Norconex Crawlers (or spiders) are flexible web and filesystem crawlers for collecting, parsing, and manipulating data from the web or filesystem to various data repositories such as search engines.
https://opensource.norconex.com/crawlers
Apache License 2.0
183 stars 67 forks source link

sitemap.xml metadata #509

Closed cherlo closed 3 years ago

cherlo commented 6 years ago

Does the collector add metadata (title, keywords, etc.) it find from the sitemap.xml itself or just metadata it finds inside the document itself?

essiembre commented 6 years ago

Not sure I grasp your question. sitemap.xml files normally do not have title, keyword, and related fields. For every link it follows, it will index the target page with its metadata.

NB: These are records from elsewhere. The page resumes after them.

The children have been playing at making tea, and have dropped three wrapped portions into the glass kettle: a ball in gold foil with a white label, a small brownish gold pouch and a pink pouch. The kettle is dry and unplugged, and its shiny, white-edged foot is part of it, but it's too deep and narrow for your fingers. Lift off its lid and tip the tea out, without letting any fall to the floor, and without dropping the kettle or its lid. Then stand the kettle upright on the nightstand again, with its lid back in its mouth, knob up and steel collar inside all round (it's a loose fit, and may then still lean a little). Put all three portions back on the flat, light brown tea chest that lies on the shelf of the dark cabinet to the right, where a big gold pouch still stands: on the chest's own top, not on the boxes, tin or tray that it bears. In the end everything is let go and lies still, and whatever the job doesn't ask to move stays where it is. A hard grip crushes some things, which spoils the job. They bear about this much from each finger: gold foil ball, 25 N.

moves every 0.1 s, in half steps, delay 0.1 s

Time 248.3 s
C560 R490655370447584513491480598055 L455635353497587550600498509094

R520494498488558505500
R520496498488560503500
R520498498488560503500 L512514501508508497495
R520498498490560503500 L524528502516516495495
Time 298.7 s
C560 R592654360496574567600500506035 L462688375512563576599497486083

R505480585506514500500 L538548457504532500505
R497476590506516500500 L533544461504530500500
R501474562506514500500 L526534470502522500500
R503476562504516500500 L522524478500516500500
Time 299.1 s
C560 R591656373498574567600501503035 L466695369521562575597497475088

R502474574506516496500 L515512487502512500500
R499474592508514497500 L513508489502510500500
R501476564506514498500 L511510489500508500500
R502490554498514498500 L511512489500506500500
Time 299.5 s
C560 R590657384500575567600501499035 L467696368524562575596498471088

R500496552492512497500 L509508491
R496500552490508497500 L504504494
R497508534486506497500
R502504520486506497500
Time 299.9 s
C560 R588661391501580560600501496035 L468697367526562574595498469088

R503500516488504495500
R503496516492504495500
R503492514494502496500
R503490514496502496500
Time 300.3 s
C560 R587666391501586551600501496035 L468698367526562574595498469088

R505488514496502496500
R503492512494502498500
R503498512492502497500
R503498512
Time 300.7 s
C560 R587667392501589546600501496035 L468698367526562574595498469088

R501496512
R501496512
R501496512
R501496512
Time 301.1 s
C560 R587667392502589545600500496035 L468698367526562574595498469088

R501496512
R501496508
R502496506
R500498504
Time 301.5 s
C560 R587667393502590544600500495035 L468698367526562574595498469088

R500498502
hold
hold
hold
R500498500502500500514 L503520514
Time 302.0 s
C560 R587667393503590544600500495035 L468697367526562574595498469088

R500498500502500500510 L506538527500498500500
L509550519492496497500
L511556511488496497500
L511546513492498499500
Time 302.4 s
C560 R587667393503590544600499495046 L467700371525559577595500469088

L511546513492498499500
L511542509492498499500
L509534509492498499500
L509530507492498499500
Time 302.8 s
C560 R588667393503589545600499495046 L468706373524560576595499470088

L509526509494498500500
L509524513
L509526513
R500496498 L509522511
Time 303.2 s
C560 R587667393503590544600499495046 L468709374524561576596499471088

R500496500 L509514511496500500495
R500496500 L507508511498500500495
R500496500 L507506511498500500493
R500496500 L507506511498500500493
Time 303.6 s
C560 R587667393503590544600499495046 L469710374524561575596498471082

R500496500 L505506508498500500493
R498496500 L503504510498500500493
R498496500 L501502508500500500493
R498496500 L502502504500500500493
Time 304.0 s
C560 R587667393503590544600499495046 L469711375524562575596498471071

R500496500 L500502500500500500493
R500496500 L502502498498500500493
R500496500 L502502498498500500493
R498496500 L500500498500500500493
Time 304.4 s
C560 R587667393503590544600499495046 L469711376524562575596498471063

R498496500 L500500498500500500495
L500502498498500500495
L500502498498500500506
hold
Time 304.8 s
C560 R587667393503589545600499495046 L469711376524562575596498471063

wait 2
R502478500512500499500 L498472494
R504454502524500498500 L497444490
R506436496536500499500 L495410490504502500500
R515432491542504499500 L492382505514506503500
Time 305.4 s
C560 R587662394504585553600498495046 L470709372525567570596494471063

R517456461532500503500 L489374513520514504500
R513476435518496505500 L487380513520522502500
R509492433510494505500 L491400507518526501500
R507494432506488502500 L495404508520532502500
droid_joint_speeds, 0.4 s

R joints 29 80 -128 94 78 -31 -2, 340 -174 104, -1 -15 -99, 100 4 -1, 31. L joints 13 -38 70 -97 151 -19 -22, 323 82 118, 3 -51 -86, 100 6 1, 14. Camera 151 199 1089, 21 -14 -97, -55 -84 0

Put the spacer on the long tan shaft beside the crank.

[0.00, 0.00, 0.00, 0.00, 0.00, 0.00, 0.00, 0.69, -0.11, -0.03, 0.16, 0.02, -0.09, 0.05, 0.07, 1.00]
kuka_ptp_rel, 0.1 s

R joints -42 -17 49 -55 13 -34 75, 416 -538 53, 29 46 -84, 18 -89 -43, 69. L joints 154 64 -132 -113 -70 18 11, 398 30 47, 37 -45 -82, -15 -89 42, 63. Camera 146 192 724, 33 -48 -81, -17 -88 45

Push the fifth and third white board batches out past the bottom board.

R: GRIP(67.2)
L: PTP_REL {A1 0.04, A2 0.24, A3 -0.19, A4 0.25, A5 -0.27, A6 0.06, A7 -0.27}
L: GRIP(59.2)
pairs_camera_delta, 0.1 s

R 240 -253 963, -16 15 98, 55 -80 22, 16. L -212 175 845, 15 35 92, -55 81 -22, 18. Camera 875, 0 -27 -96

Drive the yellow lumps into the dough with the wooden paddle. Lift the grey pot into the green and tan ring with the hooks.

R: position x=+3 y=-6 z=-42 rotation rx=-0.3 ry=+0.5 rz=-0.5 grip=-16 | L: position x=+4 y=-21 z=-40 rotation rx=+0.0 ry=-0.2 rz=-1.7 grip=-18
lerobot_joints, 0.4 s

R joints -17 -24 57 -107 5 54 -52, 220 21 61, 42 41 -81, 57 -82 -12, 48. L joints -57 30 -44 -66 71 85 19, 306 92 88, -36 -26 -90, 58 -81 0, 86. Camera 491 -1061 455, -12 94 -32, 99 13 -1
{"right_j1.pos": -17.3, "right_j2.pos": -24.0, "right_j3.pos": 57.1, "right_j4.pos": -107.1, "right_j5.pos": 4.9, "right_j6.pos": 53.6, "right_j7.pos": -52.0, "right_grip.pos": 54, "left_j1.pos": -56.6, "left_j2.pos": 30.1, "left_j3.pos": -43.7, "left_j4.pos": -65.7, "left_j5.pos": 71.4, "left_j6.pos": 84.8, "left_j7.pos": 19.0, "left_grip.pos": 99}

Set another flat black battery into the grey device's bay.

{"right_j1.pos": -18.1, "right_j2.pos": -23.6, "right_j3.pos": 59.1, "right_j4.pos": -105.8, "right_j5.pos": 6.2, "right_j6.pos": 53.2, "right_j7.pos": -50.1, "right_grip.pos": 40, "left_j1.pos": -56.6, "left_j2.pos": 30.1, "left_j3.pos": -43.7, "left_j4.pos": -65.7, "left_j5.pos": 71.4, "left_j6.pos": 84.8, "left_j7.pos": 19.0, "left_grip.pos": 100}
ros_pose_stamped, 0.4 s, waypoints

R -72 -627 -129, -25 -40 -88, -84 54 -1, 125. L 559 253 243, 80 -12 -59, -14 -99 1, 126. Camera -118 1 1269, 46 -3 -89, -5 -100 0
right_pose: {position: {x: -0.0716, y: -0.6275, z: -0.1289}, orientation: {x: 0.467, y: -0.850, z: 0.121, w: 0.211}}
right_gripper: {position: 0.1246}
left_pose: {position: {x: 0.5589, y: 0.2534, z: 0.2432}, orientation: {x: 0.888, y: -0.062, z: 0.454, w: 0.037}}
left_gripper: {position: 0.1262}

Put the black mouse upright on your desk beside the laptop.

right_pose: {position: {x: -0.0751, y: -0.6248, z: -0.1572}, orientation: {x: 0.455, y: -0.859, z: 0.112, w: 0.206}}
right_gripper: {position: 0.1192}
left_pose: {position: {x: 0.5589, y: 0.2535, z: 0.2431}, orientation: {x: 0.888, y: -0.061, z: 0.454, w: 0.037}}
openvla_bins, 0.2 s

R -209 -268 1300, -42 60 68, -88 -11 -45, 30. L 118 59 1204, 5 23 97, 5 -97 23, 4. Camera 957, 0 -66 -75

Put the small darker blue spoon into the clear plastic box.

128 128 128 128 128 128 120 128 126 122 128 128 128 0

It will also add these fields to each documents from the sitemap:

collector.sitemap-lastmod
collector.sitemap-changefreq
collector.sitemap-priority

Does that answer?

cherlo commented 6 years ago

I think so. I'm assuming that it wont parse SOE elements in sitemap.xml like:

Xero Xero online accounting software. If not, then we will have an issue with indexing web pages with embedded video links. The MP4 have metadata itself so those links will have the title and description data. But the parent page is just a generic template that is passed a video id. So let's say the page hosting the mp4 is http://mysite.com/playVideo.html and it has a link in the page called http://video.3rdparty.com/36136564246.mp4. And the video has a title metadata element of "Xero". I want the playVideo.html to come up in my search results, not the actual video. So, is there a way to tell Norconex to add the metadata that came from a video link in it's page?
essiembre commented 6 years ago

If the info is in your sitemap.xml, one way to do it is to consider the sitemap a regular page and you extract its links using a custom ILinkExtractor. Your custom solution will extract links which can have a title and description attached, which will be associated with the target URLs.

cherlo commented 6 years ago

Thanks. We will look at extending the code.

cherlo commented 6 years ago

If I implement a ILinkExtractor would I use Link.setTitle() and setText() to inject the info into the link? Or do these properties get overwritten by the collector?

essiembre commented 6 years ago

The answer is... none of the above! :-)

They are added as new fields to target documents that are processed, They are:

collector.referrer-reference
collector.referrer-link-tag
collector.referrer-link-text
collector.referrer-link-title

If you want those to take over some other fields you have, I suggest you use RenameTagger or CopyTagger in your Importer section as a post-parse handler.

stale[bot] commented 3 years ago

This issue has been automatically marked as stale because it has not had recent activity. It will be closed if no further activity occurs. Thank you for your contributions.